Today’s math students are expected to not just solve problems but to explain themselves, the meaning of a problem and the steps they took to come up with solutions. Students are asked to make conjectures, spot relationships and patterns they see between problems and much more. Gone are the days of rote memorization of math facts. In today’s classrooms you will find students decomposing numbers, engaging in mathematical discourse and looking at different entry points to find solutions to problems. While for many of us this “new” math feels foreign, it is important to remember that educators today are learning more and more about how students learn mathematics. The instructional actions that teachers are taking in today’s classrooms are directly aligned with the research-based elements of effective classrooms and how students learn mathematics. Here are some easy steps you can take today to help you child be successful in math.
1. Think Before You Solve
Before jumping in to solve a problem take a few minutes to think and talk about what you know about the problem. Here is a Think Before Solving lesson plan template that explains how I do this in the classroom.
2. Ask Questions
The kinds of questions we ask matter. Teachers and parents can use questioning to assess understanding, intervene when focusing is needed or press for deeper understanding. Here is a Questioning Quick Reverence sheet with examples of the different kinds of questions to ask when helping students solve math problems.

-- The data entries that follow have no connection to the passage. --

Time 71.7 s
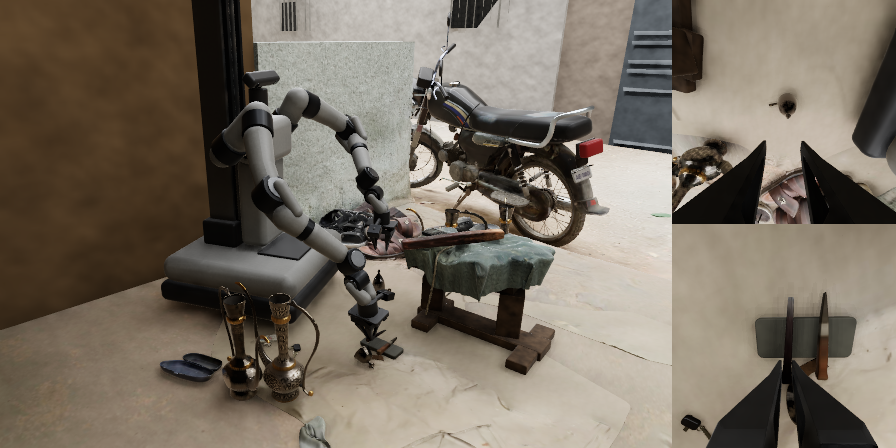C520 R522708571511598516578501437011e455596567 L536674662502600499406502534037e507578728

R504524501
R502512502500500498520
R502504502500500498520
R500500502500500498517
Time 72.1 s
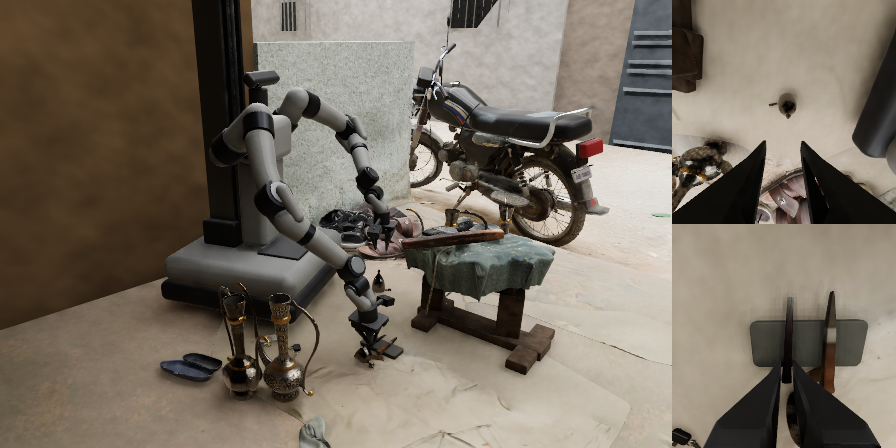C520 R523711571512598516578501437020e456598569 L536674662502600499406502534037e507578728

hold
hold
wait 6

3. Make Use of Math Properties
The properties of mathematics are the rules of math. They can help students to give good reasons for arguing for or against a solution. Here is a PowerPoint defining the properties of mathematics that elementary students will use in solving problems.
4. Learn to Think Like a Mathematician
Mathematical understanding will improve if we foster students’ habitual use of these mathematical thinking routines. We call them Habits-of-Mind. I teach students that these are the habits that mathematicians use every time they do math. .
5. Learn to Act Like a Mathematician
Mathematical understanding will improve in a class where inquiry, wrong answers, perseverance and collaborating with others provides opportunities for all students to learn. This is the reason that positive student-to-student interactions are encouraged and students practice how to work together on solving problems. In our classroom they are called the Habits-of-Interaction.